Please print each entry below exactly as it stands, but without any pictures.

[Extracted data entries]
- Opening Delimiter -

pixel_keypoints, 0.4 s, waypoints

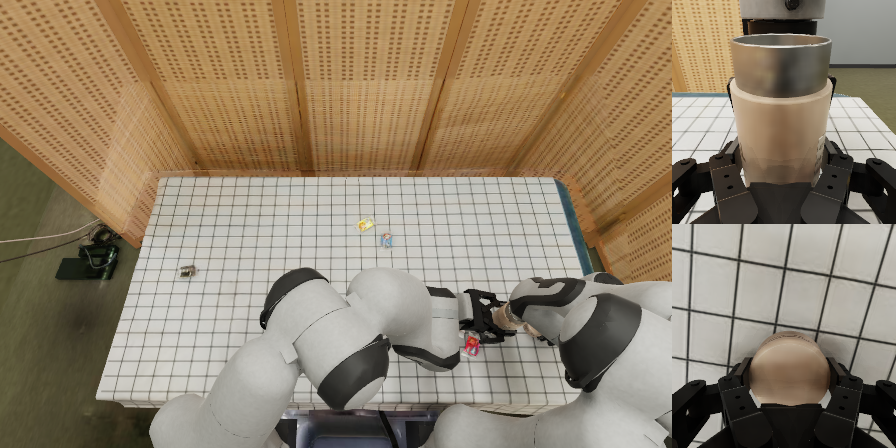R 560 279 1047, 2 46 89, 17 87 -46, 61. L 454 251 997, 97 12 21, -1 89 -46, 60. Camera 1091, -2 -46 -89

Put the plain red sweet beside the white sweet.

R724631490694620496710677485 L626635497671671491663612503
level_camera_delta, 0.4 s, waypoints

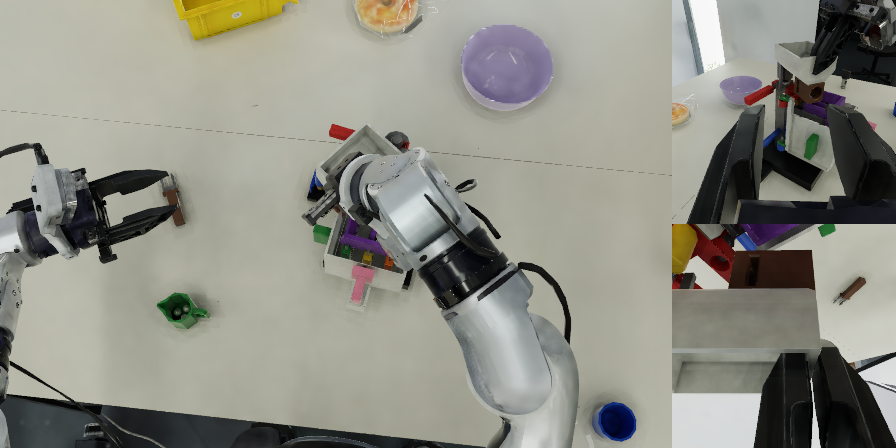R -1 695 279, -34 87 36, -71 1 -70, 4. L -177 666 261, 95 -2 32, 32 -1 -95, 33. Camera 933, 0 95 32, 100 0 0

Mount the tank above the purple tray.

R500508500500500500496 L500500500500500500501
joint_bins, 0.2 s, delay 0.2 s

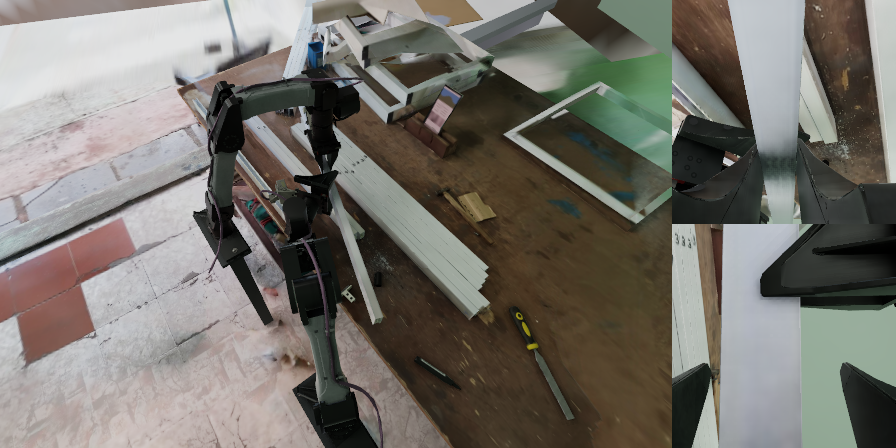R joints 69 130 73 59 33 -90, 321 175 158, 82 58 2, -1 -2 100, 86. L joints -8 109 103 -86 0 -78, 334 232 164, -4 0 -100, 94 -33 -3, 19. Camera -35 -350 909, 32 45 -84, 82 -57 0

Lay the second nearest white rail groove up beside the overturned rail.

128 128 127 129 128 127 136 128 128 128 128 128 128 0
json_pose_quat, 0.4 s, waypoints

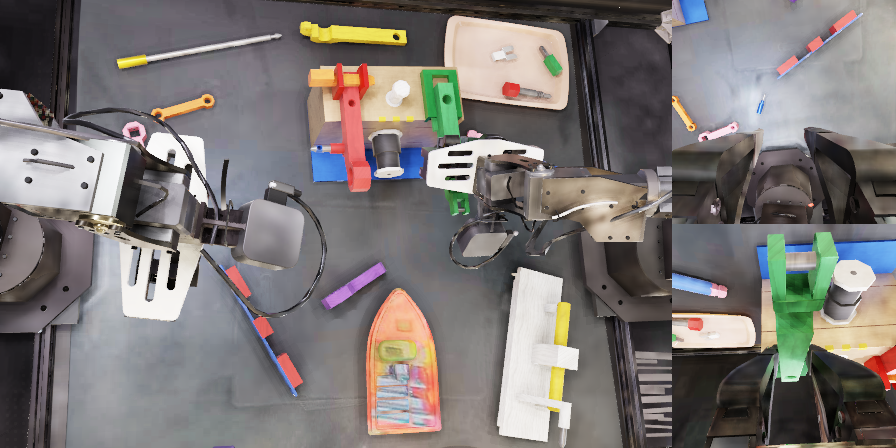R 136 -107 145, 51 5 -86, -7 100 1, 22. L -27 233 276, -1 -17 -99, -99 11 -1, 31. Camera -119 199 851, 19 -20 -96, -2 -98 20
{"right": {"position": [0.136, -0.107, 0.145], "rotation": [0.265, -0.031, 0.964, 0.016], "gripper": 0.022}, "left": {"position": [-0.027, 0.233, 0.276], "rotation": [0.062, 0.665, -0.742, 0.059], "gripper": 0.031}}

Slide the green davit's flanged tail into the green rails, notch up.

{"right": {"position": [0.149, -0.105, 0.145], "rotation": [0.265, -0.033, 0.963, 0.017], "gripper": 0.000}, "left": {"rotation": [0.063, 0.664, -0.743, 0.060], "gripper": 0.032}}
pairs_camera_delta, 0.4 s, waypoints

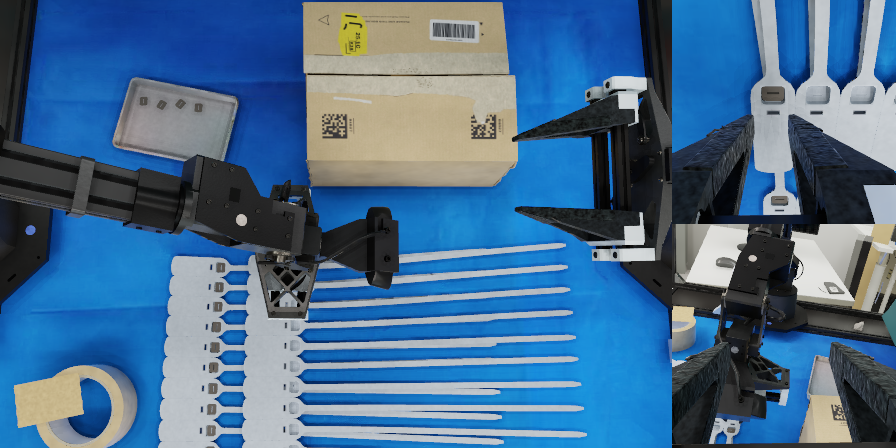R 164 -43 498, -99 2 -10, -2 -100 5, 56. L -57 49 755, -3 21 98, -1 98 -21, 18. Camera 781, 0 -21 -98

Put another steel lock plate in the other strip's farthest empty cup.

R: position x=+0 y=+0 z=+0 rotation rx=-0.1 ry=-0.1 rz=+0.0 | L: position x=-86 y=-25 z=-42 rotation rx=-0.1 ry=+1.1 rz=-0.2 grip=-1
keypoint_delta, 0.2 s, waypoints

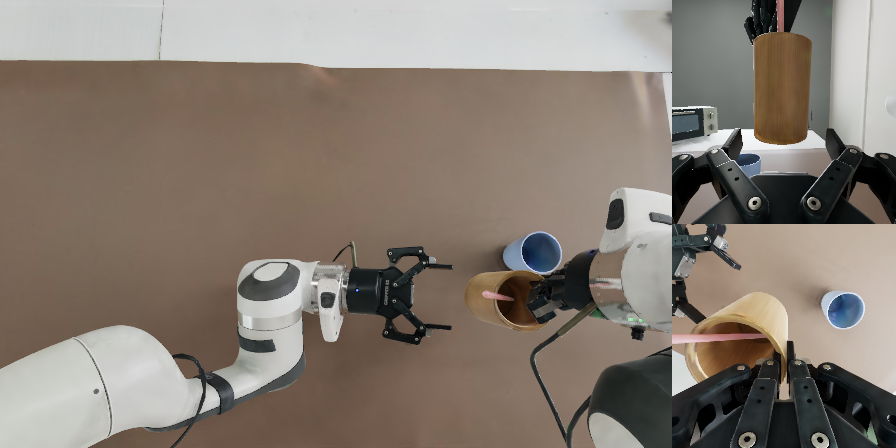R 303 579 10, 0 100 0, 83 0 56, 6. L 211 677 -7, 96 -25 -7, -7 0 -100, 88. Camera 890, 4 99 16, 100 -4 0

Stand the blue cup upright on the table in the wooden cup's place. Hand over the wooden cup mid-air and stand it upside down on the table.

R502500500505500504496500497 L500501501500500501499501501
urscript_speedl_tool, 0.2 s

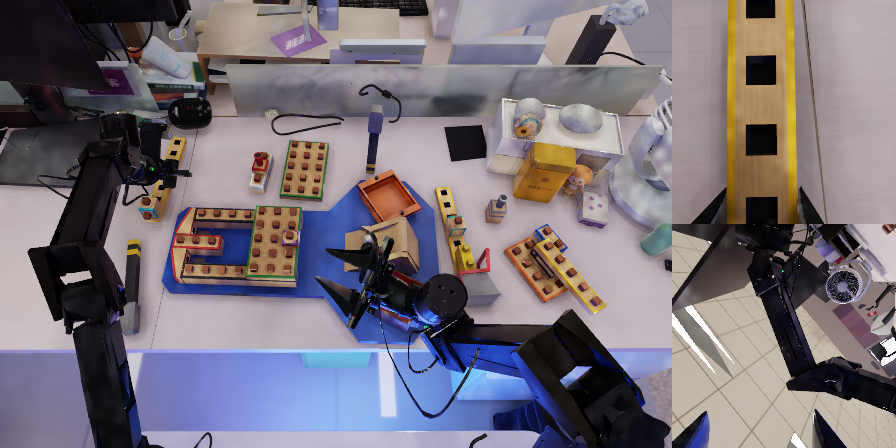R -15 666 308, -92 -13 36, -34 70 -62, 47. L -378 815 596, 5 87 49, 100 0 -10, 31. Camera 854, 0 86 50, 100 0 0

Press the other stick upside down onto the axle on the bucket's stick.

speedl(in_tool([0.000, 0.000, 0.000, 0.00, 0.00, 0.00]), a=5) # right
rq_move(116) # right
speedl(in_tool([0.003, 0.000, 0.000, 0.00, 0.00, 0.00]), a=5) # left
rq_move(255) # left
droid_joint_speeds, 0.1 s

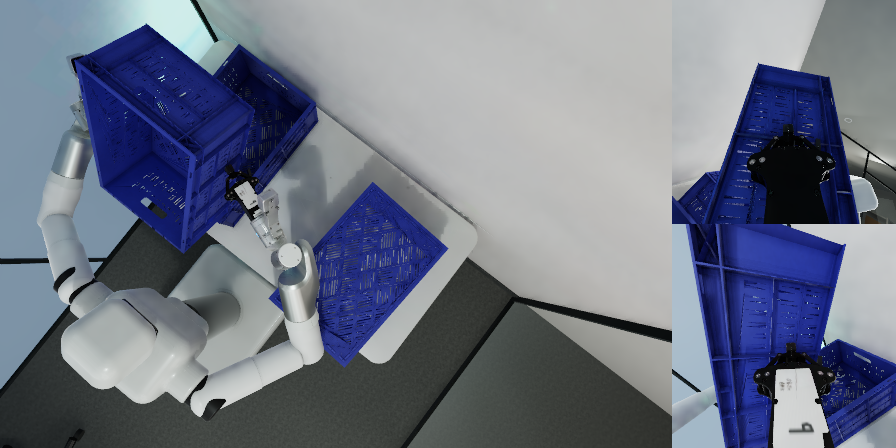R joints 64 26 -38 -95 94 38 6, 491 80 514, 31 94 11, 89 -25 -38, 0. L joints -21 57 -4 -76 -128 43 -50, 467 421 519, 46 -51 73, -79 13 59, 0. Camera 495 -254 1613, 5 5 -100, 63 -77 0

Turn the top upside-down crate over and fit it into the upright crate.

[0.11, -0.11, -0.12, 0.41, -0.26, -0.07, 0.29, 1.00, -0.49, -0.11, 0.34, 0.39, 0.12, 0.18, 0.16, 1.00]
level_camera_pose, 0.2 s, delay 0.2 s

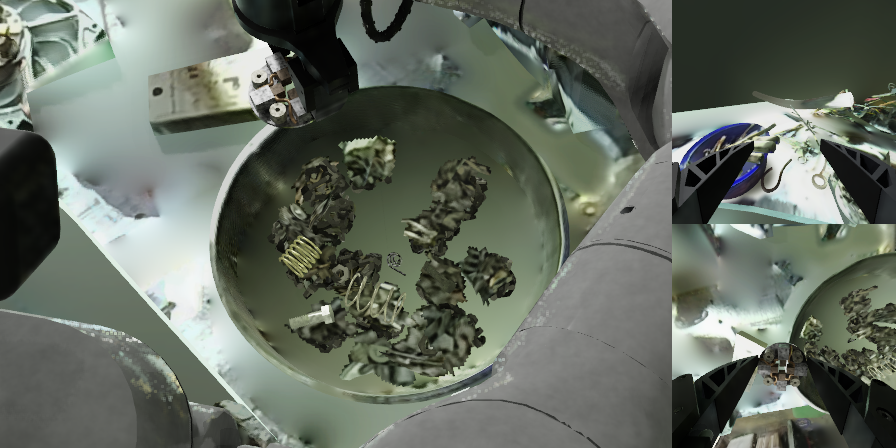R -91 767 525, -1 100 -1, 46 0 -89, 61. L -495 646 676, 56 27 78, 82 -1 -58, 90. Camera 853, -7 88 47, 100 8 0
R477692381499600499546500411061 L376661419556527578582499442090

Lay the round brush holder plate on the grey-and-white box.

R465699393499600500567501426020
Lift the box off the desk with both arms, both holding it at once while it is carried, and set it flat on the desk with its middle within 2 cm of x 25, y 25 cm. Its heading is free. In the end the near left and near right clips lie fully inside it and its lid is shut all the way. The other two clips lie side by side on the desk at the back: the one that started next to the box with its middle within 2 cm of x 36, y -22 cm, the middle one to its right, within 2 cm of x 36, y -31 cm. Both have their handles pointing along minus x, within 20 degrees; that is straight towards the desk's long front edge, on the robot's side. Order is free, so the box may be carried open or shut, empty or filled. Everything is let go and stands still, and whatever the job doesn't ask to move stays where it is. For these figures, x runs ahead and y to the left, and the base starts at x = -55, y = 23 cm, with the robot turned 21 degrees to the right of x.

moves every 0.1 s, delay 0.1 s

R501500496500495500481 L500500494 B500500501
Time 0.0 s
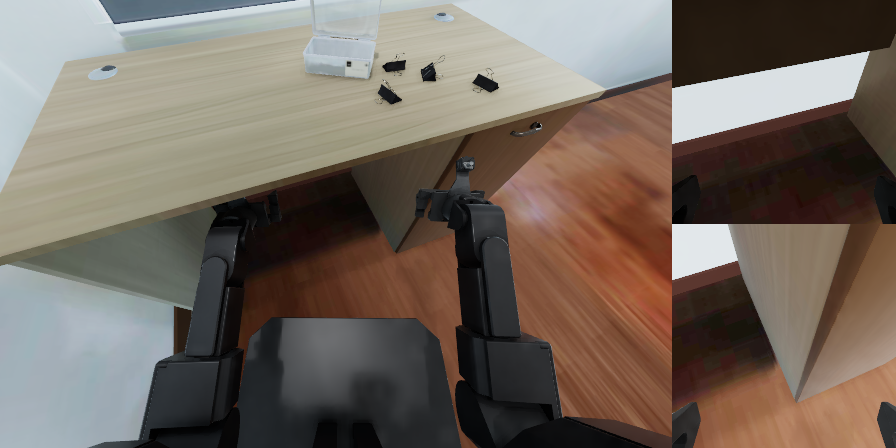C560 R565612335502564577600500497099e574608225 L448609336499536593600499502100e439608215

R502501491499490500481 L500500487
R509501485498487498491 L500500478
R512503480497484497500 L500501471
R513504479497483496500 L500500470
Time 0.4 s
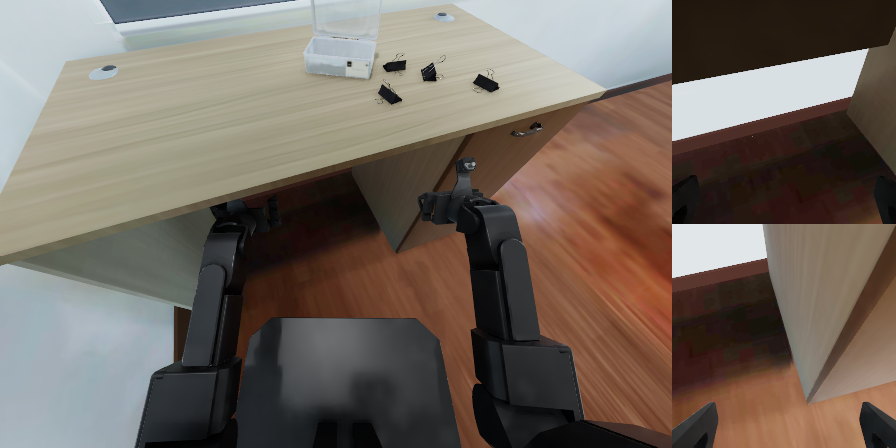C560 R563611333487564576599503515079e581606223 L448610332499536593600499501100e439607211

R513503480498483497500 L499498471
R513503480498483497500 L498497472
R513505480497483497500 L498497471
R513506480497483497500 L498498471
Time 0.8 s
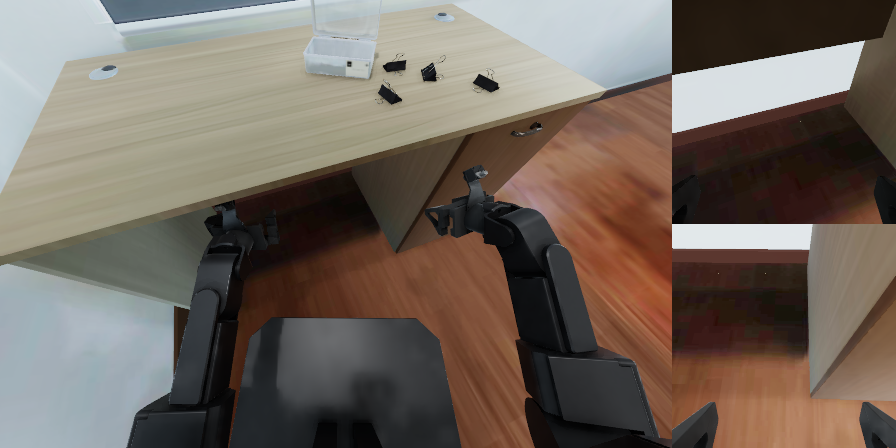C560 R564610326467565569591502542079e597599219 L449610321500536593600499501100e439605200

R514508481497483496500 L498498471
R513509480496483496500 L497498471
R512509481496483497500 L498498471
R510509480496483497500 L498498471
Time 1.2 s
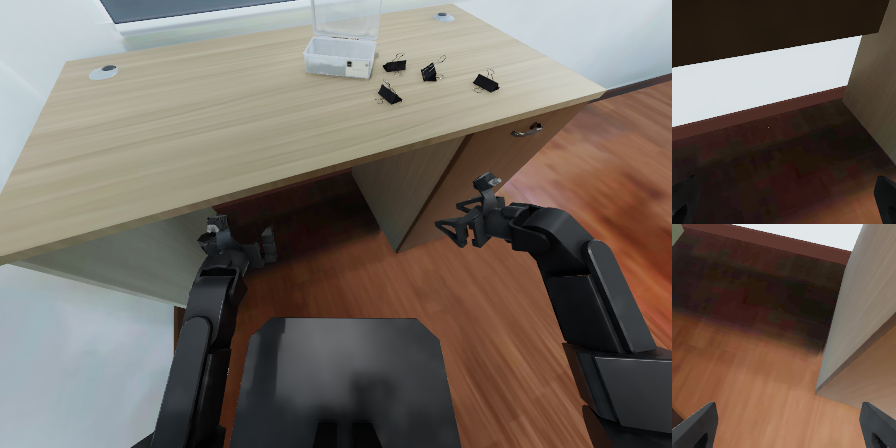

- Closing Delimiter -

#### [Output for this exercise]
pixel_keypoints, 0.4 s, waypoints

R 560 279 1047, 2 46 89, 17 87 -46, 61. L 454 251 997, 97 12 21, -1 89 -46, 60. Camera 1091, -2 -46 -89

Put the plain red sweet beside the white sweet.

R724631490694620496710677485 L626635497671671491663612503
level_camera_delta, 0.4 s, waypoints

R -1 695 279, -34 87 36, -71 1 -70, 4. L -177 666 261, 95 -2 32, 32 -1 -95, 33. Camera 933, 0 95 32, 100 0 0

Mount the tank above the purple tray.

R500508500500500500496 L500500500500500500501
joint_bins, 0.2 s, delay 0.2 s

R joints 69 130 73 59 33 -90, 321 175 158, 82 58 2, -1 -2 100, 86. L joints -8 109 103 -86 0 -78, 334 232 164, -4 0 -100, 94 -33 -3, 19. Camera -35 -350 909, 32 45 -84, 82 -57 0

Lay the second nearest white rail groove up beside the overturned rail.

128 128 127 129 128 127 136 128 128 128 128 128 128 0
json_pose_quat, 0.4 s, waypoints

R 136 -107 145, 51 5 -86, -7 100 1, 22. L -27 233 276, -1 -17 -99, -99 11 -1, 31. Camera -119 199 851, 19 -20 -96, -2 -98 20
{"right": {"position": [0.136, -0.107, 0.145], "rotation": [0.265, -0.031, 0.964, 0.016], "gripper": 0.022}, "left": {"position": [-0.027, 0.233, 0.276], "rotation": [0.062, 0.665, -0.742, 0.059], "gripper": 0.031}}

Slide the green davit's flanged tail into the green rails, notch up.

{"right": {"position": [0.149, -0.105, 0.145], "rotation": [0.265, -0.033, 0.963, 0.017], "gripper": 0.000}, "left": {"rotation": [0.063, 0.664, -0.743, 0.060], "gripper": 0.032}}
pairs_camera_delta, 0.4 s, waypoints

R 164 -43 498, -99 2 -10, -2 -100 5, 56. L -57 49 755, -3 21 98, -1 98 -21, 18. Camera 781, 0 -21 -98

Put another steel lock plate in the other strip's farthest empty cup.

R: position x=+0 y=+0 z=+0 rotation rx=-0.1 ry=-0.1 rz=+0.0 | L: position x=-86 y=-25 z=-42 rotation rx=-0.1 ry=+1.1 rz=-0.2 grip=-1
keypoint_delta, 0.2 s, waypoints

R 303 579 10, 0 100 0, 83 0 56, 6. L 211 677 -7, 96 -25 -7, -7 0 -100, 88. Camera 890, 4 99 16, 100 -4 0

Stand the blue cup upright on the table in the wooden cup's place. Hand over the wooden cup mid-air and stand it upside down on the table.

R502500500505500504496500497 L500501501500500501499501501
urscript_speedl_tool, 0.2 s

R -15 666 308, -92 -13 36, -34 70 -62, 47. L -378 815 596, 5 87 49, 100 0 -10, 31. Camera 854, 0 86 50, 100 0 0

Press the other stick upside down onto the axle on the bucket's stick.

speedl(in_tool([0.000, 0.000, 0.000, 0.00, 0.00, 0.00]), a=5) # right
rq_move(116) # right
speedl(in_tool([0.003, 0.000, 0.000, 0.00, 0.00, 0.00]), a=5) # left
rq_move(255) # left
droid_joint_speeds, 0.1 s

R joints 64 26 -38 -95 94 38 6, 491 80 514, 31 94 11, 89 -25 -38, 0. L joints -21 57 -4 -76 -128 43 -50, 467 421 519, 46 -51 73, -79 13 59, 0. Camera 495 -254 1613, 5 5 -100, 63 -77 0

Turn the top upside-down crate over and fit it into the upright crate.

[0.11, -0.11, -0.12, 0.41, -0.26, -0.07, 0.29, 1.00, -0.49, -0.11, 0.34, 0.39, 0.12, 0.18, 0.16, 1.00]
level_camera_pose, 0.2 s, delay 0.2 s

R -91 767 525, -1 100 -1, 46 0 -89, 61. L -495 646 676, 56 27 78, 82 -1 -58, 90. Camera 853, -7 88 47, 100 8 0
R477692381499600499546500411061 L376661419556527578582499442090

Lay the round brush holder plate on the grey-and-white box.

R465699393499600500567501426020
Lift the box off the desk with both arms, both holding it at once while it is carried, and set it flat on the desk with its middle within 2 cm of x 25, y 25 cm. Its heading is free. In the end the near left and near right clips lie fully inside it and its lid is shut all the way. The other two clips lie side by side on the desk at the back: the one that started next to the box with its middle within 2 cm of x 36, y -22 cm, the middle one to its right, within 2 cm of x 36, y -31 cm. Both have their handles pointing along minus x, within 20 degrees; that is straight towards the desk's long front edge, on the robot's side. Order is free, so the box may be carried open or shut, empty or filled. Everything is let go and stands still, and whatever the job doesn't ask to move stays where it is. For these figures, x runs ahead and y to the left, and the base starts at x = -55, y = 23 cm, with the robot turned 21 degrees to the right of x.

moves every 0.1 s, delay 0.1 s

R501500496500495500481 L500500494 B500500501
Time 0.0 s
C560 R565612335502564577600500497099e574608225 L448609336499536593600499502100e439608215

R502501491499490500481 L500500487
R509501485498487498491 L500500478
R512503480497484497500 L500501471
R513504479497483496500 L500500470
Time 0.4 s
C560 R563611333487564576599503515079e581606223 L448610332499536593600499501100e439607211

R513503480498483497500 L499498471
R513503480498483497500 L498497472
R513505480497483497500 L498497471
R513506480497483497500 L498498471
Time 0.8 s
C560 R564610326467565569591502542079e597599219 L449610321500536593600499501100e439605200

R514508481497483496500 L498498471
R513509480496483496500 L497498471
R512509481496483497500 L498498471
R510509480496483497500 L498498471
Time 1.2 s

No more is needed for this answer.